It is time to say goodbye to an epic survivor. The longest-lived spider ever recorded posthumously smashed her way into the record books, despite having been slain by her mortal enemy last year. Where the previous record-holder was just 28, the female Gaius villosus, a type of trapdoor spider, was 43 when she died.
Most classes of animals live longer in captivity than in the wild, but trapdoor spiders are not popular pets.
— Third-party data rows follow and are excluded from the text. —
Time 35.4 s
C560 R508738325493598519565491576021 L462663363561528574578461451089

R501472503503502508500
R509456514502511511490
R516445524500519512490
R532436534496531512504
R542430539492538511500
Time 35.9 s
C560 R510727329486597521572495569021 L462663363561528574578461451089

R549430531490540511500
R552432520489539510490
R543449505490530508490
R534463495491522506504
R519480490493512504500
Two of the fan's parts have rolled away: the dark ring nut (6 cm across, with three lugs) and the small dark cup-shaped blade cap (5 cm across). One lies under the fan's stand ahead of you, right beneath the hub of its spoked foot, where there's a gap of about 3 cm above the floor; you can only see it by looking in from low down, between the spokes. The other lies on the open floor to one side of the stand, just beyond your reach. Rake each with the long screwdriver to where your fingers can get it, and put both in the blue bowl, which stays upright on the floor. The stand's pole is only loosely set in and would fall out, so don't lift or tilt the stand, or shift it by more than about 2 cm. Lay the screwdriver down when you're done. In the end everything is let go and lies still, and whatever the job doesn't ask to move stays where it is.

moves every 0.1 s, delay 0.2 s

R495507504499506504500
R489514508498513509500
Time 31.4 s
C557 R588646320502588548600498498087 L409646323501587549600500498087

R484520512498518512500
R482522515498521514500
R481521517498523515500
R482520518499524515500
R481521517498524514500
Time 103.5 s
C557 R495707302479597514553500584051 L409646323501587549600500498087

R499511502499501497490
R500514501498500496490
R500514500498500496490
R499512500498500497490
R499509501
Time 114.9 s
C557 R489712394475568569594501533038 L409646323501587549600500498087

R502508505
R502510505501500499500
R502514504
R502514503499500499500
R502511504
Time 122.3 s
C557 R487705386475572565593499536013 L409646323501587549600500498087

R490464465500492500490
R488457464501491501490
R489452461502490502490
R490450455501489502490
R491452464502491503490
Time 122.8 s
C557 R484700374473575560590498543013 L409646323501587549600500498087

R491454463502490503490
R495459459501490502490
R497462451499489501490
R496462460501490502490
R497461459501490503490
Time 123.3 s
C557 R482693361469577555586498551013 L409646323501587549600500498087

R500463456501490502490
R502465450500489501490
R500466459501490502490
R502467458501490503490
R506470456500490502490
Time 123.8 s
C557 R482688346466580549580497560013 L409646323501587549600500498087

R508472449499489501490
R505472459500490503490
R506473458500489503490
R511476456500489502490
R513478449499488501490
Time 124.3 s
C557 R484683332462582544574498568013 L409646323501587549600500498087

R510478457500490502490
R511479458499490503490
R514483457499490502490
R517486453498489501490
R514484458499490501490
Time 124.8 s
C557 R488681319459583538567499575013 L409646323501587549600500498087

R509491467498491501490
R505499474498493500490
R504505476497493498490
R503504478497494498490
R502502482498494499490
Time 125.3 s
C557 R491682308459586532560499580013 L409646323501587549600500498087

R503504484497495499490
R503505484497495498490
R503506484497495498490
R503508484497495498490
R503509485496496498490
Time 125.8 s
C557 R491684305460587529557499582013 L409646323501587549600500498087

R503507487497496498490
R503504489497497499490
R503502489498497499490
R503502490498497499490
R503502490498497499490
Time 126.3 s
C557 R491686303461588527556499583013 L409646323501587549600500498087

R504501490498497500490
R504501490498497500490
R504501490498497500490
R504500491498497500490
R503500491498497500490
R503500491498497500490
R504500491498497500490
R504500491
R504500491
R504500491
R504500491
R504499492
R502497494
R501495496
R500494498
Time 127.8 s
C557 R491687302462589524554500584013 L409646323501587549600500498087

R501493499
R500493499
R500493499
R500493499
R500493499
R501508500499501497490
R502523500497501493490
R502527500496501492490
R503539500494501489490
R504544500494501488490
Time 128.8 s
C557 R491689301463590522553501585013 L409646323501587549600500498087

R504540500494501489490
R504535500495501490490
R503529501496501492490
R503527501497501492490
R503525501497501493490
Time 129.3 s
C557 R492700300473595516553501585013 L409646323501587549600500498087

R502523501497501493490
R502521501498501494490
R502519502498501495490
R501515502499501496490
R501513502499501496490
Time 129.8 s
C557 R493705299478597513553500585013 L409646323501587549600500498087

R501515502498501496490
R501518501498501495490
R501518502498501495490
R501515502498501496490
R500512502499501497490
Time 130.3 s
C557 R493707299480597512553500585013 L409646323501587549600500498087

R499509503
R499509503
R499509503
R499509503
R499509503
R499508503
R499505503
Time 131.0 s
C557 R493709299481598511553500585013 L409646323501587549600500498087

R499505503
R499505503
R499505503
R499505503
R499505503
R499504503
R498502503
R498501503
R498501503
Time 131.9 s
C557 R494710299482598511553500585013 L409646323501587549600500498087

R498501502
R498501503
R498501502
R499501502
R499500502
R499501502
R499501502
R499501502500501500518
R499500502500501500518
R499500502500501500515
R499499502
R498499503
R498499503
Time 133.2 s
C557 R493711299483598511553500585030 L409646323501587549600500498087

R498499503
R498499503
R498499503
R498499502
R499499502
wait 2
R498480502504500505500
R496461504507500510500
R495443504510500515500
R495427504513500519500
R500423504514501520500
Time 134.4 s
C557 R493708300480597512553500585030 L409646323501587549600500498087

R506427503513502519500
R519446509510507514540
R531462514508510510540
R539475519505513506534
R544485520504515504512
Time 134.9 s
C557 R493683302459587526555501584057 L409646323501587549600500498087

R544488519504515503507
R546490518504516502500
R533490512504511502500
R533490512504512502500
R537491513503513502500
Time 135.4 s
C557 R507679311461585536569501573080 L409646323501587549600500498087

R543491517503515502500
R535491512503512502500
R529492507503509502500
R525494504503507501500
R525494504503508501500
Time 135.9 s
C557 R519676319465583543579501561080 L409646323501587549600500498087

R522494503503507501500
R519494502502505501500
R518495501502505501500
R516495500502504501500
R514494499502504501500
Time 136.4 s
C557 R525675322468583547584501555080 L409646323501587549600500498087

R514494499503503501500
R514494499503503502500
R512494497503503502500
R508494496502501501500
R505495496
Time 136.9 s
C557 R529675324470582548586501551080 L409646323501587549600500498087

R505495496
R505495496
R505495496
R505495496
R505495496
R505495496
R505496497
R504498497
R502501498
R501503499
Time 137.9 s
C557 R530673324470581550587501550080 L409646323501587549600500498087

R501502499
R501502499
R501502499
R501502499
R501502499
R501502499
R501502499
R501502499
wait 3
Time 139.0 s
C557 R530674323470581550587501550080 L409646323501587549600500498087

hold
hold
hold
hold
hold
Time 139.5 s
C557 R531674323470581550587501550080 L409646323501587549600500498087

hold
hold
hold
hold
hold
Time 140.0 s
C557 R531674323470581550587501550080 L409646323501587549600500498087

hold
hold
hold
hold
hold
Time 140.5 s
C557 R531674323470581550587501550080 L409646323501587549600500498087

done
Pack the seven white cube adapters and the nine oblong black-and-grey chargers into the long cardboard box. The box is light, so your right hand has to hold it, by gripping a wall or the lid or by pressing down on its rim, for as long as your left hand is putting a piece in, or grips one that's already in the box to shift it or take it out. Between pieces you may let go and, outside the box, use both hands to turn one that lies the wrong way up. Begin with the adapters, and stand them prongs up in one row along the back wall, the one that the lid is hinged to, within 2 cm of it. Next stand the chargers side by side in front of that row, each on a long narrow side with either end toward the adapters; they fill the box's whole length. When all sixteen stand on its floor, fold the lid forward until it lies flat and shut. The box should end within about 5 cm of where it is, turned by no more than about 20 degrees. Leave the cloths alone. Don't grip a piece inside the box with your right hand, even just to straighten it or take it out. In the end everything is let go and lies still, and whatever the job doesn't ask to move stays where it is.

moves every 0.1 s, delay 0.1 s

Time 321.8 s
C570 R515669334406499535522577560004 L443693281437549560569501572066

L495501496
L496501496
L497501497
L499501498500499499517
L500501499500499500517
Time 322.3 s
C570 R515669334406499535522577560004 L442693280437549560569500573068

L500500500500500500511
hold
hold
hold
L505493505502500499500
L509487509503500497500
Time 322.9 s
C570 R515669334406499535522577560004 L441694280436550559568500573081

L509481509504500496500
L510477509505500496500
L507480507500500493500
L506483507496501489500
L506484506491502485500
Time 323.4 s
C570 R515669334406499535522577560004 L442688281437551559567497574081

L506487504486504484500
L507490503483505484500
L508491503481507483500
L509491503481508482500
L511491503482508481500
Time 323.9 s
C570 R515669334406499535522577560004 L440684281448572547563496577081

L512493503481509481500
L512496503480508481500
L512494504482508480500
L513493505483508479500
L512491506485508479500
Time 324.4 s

The individual in question lived in the Western Australian Wheatbelt, known only as Number 16. Number 16 was recorded by “Lady of Spiders" Dr Barbara York Main as a new hatched spiderling in 1974 in the first year of a groundbreaking annual study of spider populations in the area.
York Main recently retired, but Leanda Mason, a PhD student at Curtin University is keeping the study going, telling IFLScience that York Main "inspidered her". After recording the recent death of Number 16 at the ovipositor of a parasitic wasp, Mason realized the victim's impressive age, and published a report in Pacific Conservation Biology.
“Through Barbara’s detailed research, we were able to determine that the extensive lifespan of the trapdoor spider is due to their life-history traits, including how they live in uncleared, native bushland, their sedentary nature, and low metabolisms,” Mason said in a statement.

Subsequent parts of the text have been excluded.